November 19, 2004

Letter to the Paper XXXIII

Obsidian Wings has the vapors over Bush tax reform proposals, especially the idea of removing the deductibility of employer sponsored health insurance. It's unfortunate that the other half of that plan, associational health insurance isn't explicitly linked to it. It should be, but because that was rolled out in a state of the union address some time ago, people are missing the obvious connection. Here's what I wrote in comments:


What the analysis so far has missed is the previously announced Bush policy to establish associational healthcare. That means that instead of getting your healthcare from your employer, you get it from the Lions Club or the Catholic Church. Change employers and you don't change health care plans. This makes for a vastly more empowered workforce as nobody is feeling trapped in their job just because junior has a health condition and they'd never get healthcare if they moved to a new job. You pick out the health care that works for you in the association you're comfortable with.

Now there's a whole lot of work to be done to make this actually sane instead of just potentially sane but I could see how it could be a positive thing for everybody.
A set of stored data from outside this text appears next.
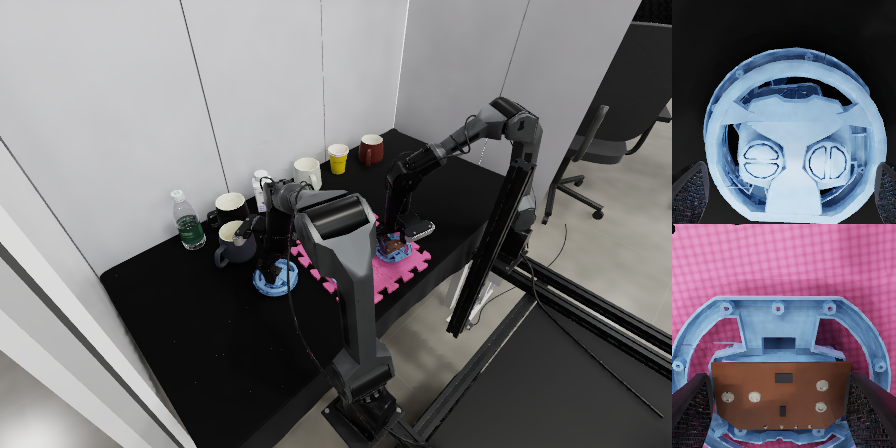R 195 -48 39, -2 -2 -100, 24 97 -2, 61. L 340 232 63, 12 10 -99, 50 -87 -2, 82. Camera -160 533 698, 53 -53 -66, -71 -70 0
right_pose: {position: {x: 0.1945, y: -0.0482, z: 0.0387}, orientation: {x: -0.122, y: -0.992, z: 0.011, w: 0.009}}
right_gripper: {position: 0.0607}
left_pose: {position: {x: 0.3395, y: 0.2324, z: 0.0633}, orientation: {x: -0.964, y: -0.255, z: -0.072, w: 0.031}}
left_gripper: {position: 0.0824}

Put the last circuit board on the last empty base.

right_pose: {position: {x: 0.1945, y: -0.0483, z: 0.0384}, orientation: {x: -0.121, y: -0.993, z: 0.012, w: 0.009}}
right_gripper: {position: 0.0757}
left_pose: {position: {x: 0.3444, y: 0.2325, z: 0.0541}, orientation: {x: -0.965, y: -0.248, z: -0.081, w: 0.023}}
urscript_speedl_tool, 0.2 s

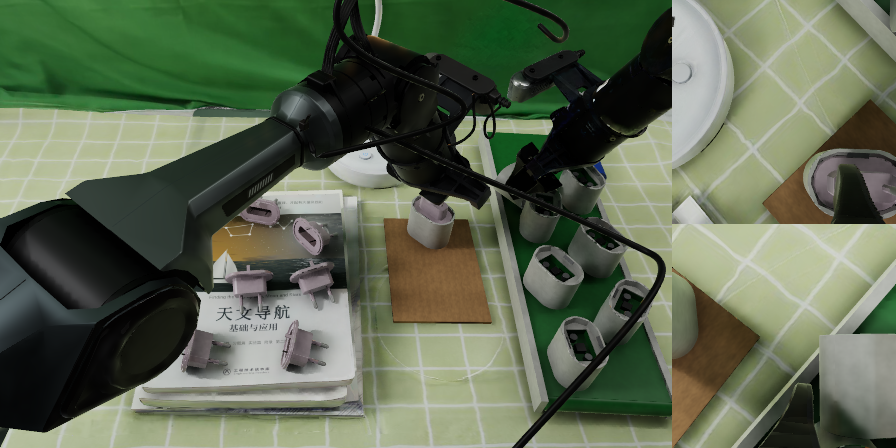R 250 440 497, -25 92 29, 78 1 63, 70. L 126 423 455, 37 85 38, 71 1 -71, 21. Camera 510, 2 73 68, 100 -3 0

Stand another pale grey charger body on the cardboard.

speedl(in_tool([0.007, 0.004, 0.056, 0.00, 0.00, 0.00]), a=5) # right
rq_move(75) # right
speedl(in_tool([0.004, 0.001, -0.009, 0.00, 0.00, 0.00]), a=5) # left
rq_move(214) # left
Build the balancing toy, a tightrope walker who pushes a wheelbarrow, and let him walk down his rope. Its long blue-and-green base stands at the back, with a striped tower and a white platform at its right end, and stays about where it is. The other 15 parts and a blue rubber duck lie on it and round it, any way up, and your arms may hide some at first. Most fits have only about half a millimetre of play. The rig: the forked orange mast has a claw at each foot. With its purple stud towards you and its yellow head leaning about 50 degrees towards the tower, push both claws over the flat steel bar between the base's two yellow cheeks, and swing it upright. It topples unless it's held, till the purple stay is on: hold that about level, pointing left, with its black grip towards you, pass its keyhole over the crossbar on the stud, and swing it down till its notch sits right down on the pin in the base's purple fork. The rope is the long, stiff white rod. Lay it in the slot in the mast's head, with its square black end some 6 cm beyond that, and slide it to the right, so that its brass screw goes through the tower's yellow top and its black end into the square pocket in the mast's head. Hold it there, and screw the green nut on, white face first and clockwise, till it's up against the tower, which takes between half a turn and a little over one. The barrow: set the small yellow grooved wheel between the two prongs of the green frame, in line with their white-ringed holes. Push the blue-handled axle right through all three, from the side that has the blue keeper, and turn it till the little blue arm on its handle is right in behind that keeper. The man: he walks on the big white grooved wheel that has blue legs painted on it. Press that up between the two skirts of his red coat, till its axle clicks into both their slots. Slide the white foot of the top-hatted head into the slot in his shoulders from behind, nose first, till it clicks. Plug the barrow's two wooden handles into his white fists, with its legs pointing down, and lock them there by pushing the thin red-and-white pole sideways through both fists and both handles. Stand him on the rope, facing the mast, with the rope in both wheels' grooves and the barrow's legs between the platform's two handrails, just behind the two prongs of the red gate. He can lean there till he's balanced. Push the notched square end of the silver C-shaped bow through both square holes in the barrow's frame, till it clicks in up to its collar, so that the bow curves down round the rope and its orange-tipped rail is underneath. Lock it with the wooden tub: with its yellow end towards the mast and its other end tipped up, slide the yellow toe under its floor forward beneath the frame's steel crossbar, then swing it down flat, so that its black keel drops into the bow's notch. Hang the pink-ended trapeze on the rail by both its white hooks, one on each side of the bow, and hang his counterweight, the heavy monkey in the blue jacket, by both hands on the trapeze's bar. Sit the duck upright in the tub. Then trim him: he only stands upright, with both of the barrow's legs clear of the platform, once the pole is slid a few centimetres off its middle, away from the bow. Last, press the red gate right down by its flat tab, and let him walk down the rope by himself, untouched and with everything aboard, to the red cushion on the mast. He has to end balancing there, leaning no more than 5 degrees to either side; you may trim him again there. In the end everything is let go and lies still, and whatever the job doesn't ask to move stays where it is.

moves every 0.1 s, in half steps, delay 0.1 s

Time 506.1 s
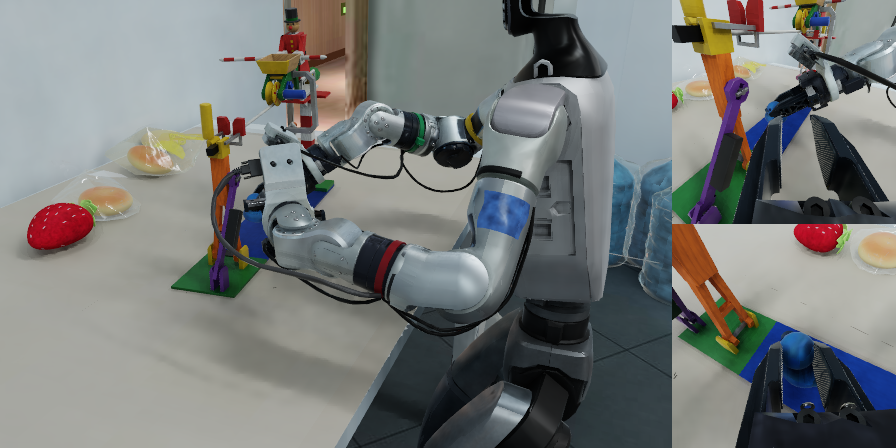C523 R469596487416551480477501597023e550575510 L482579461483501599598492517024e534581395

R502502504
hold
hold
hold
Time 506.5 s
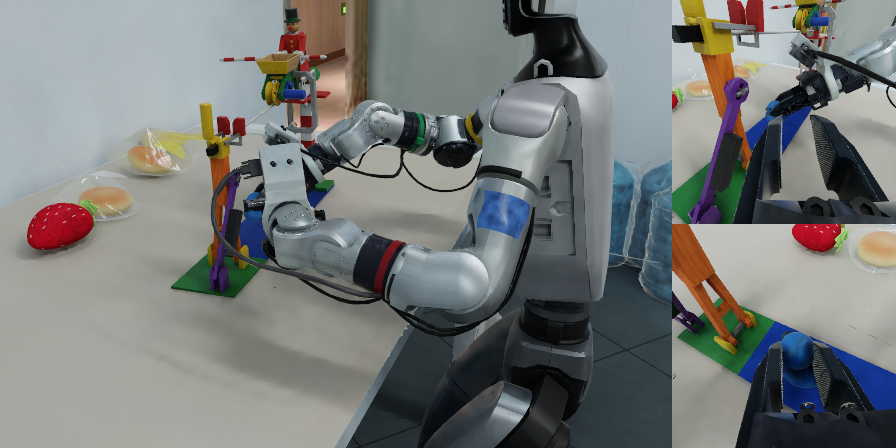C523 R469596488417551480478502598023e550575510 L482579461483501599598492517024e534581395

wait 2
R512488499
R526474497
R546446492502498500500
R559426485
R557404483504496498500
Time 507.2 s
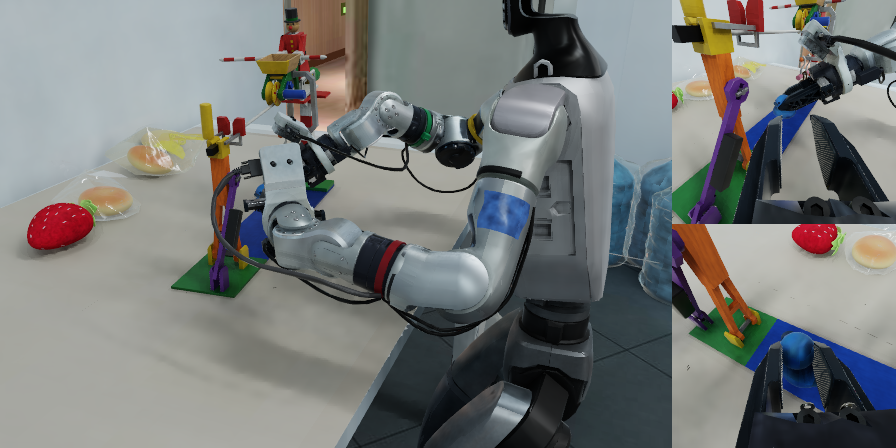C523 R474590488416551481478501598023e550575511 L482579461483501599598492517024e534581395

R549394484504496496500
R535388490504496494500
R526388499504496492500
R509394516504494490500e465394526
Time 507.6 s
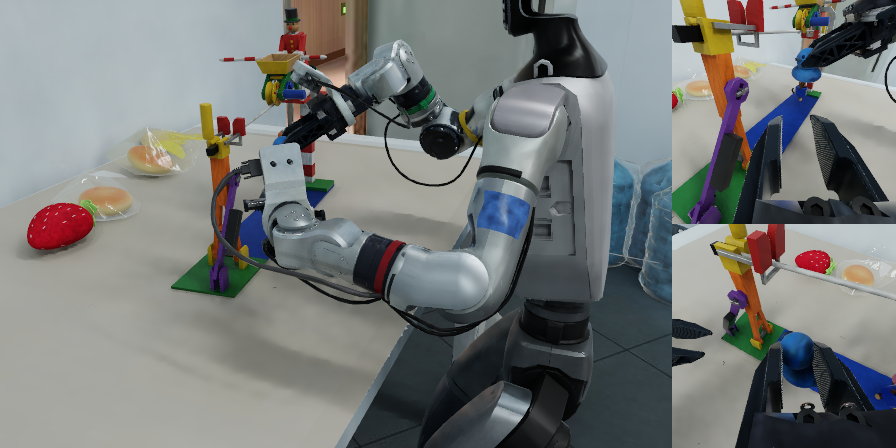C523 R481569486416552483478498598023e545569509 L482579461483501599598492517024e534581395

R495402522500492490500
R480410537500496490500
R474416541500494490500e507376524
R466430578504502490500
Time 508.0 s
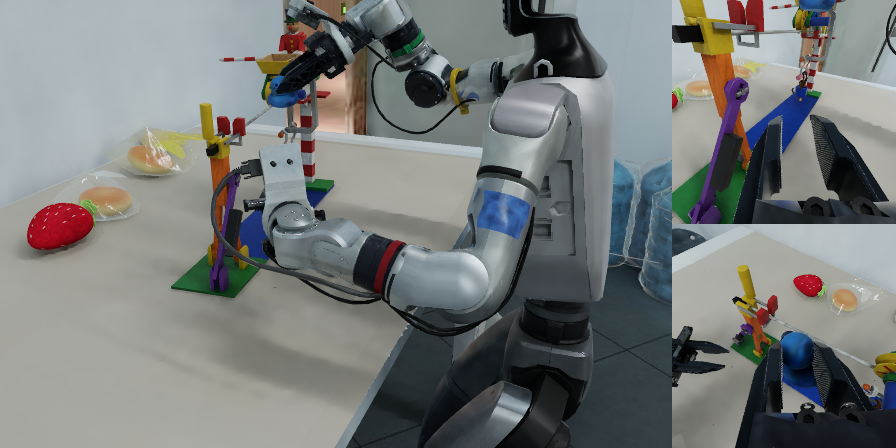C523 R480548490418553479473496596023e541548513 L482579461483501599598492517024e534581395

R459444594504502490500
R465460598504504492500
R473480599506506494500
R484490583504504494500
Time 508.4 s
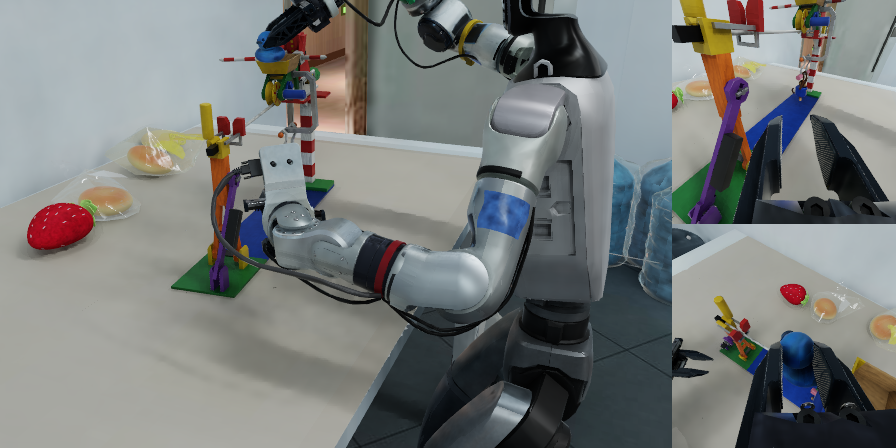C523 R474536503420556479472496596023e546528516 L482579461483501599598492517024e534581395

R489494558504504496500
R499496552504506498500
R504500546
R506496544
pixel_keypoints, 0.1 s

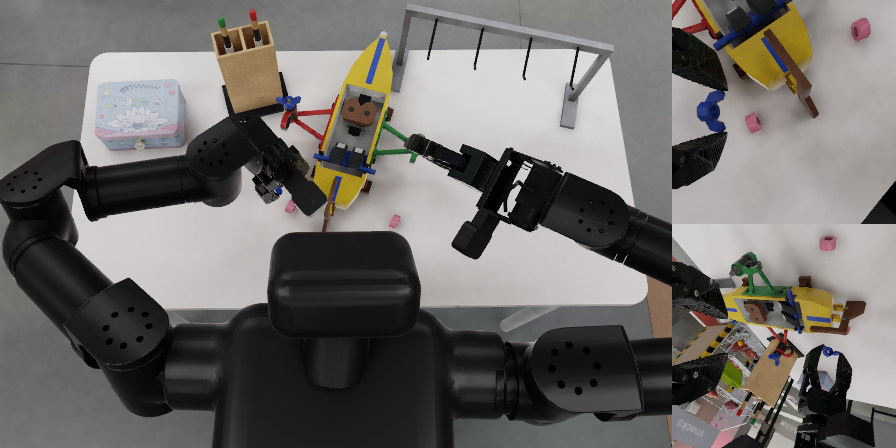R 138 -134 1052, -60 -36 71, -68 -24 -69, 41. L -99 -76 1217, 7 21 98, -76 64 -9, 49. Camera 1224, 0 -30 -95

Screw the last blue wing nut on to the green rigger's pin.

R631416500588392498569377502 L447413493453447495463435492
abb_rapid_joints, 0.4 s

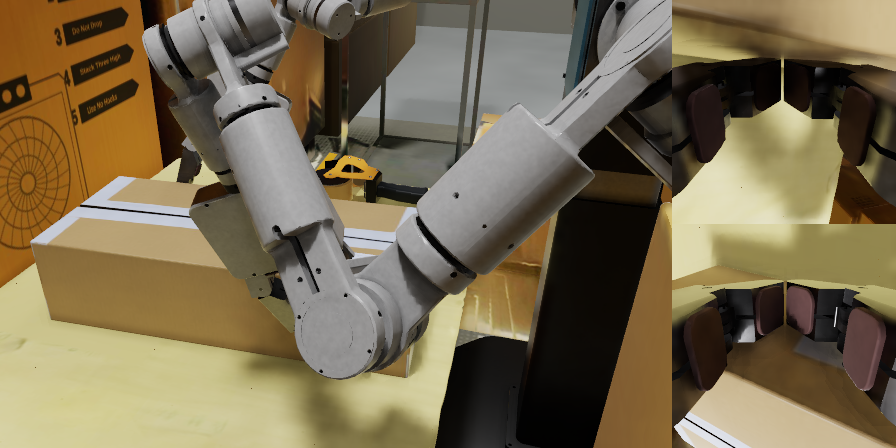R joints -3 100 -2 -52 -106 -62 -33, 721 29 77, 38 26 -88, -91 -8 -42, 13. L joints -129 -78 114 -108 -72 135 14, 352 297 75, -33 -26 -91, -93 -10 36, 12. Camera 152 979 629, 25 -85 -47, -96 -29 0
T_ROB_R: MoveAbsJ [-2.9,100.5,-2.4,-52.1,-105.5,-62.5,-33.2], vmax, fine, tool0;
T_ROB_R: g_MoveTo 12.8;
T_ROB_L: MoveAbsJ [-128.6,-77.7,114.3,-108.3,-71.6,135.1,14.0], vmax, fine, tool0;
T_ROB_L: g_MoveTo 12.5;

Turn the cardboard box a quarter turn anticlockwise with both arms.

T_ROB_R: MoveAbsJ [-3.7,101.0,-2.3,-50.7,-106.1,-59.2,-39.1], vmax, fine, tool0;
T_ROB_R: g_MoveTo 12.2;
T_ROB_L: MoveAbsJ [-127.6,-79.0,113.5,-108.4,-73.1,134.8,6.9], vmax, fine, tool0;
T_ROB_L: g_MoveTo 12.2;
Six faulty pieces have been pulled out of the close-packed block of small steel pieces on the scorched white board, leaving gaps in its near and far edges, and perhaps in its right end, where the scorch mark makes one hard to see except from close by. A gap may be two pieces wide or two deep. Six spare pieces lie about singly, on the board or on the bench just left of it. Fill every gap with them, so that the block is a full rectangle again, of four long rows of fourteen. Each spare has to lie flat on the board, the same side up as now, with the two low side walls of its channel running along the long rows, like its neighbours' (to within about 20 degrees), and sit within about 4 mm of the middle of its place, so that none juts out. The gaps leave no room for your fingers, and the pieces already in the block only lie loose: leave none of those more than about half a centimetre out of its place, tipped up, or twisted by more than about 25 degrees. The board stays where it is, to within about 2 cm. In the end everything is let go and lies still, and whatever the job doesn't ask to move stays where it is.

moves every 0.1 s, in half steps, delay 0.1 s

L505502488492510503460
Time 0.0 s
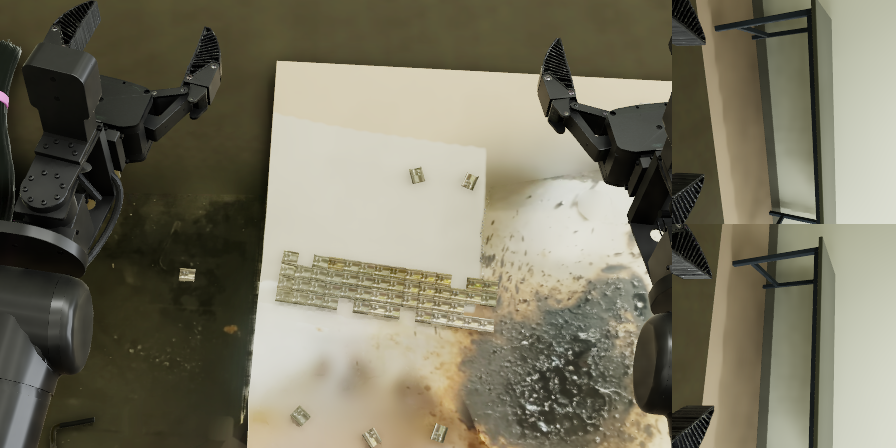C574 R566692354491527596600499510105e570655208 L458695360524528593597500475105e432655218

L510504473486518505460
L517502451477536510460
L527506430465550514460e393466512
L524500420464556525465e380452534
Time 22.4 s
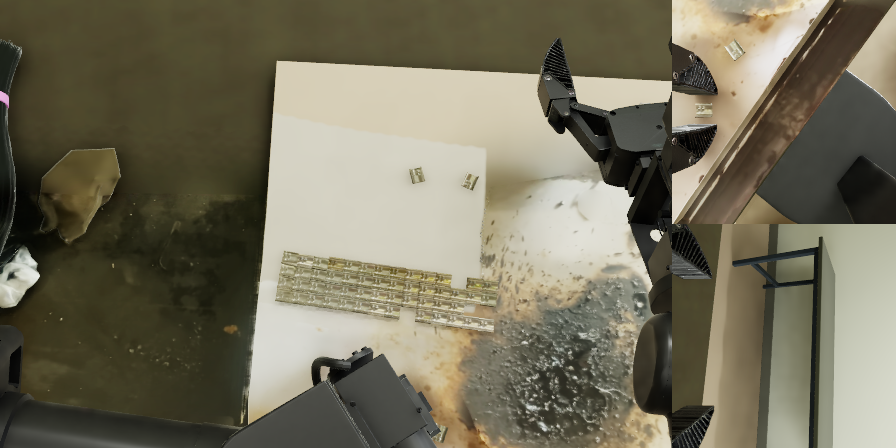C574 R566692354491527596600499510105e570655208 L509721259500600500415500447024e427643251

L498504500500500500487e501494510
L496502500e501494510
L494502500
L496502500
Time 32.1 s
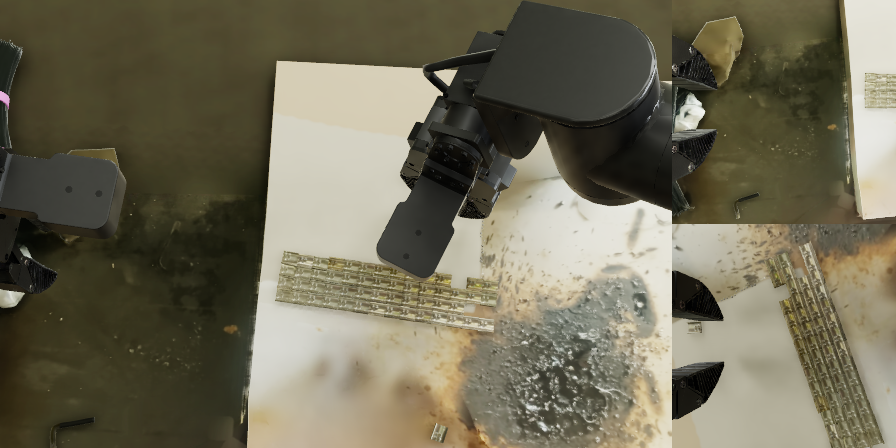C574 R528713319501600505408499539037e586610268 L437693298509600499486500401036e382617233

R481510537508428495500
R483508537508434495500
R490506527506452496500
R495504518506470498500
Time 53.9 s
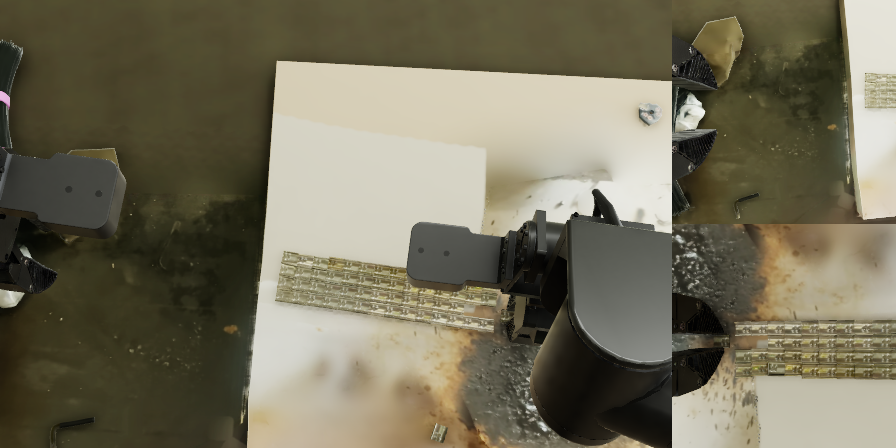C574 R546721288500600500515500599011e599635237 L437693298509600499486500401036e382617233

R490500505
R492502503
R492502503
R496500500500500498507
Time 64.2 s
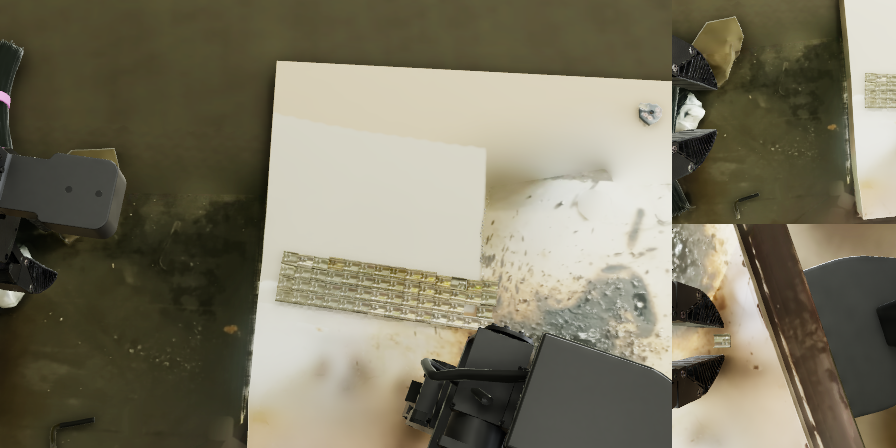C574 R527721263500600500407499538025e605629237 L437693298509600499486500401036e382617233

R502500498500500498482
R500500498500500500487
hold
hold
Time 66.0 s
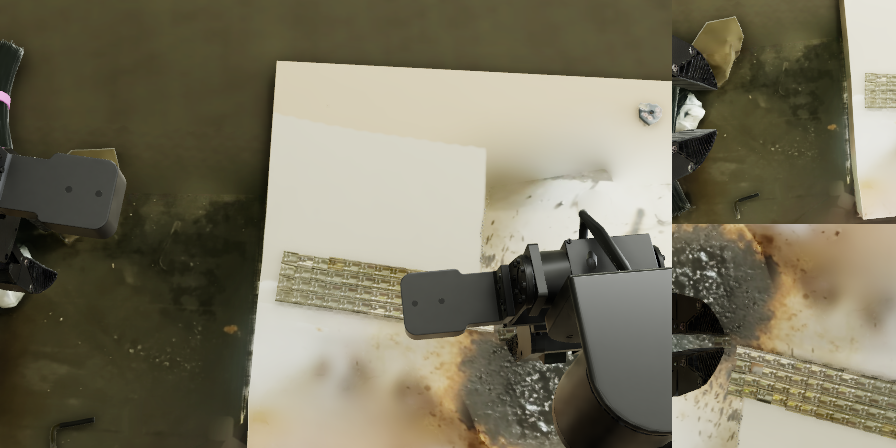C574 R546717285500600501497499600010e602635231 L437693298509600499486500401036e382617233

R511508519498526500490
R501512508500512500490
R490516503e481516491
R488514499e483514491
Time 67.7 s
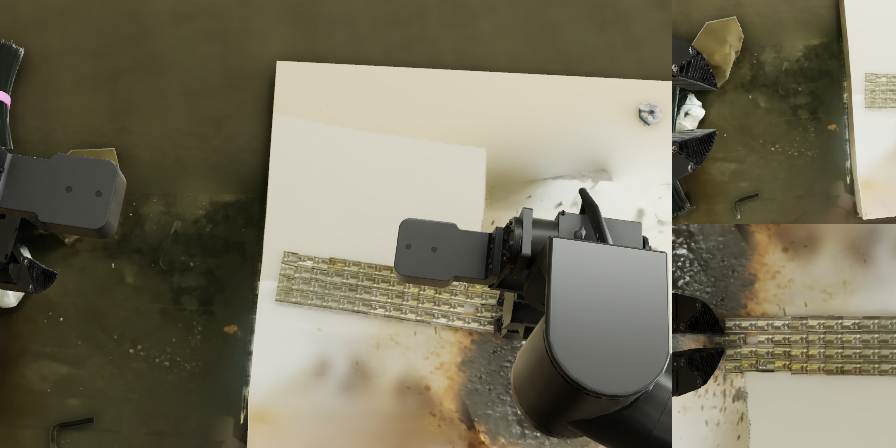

As part of the transition plan, you could mandate that employer healthcare spending had to be turned into cash and added to paychecks and there would have to be some sort of transition period where the associational health insurance system got set up and people moved off of employer provided health insurance.

Lets remember that the current system was an unintended consequence of WW II wage control legislation. It never has been a good idea that was planned. It was sort of an accident that we got in the habit of keeping around (sort of like that temporary tax from the spanish-american war that kept getting renewed every two years for the better part of a century). If we can move to different arrangements that provides better service, we should.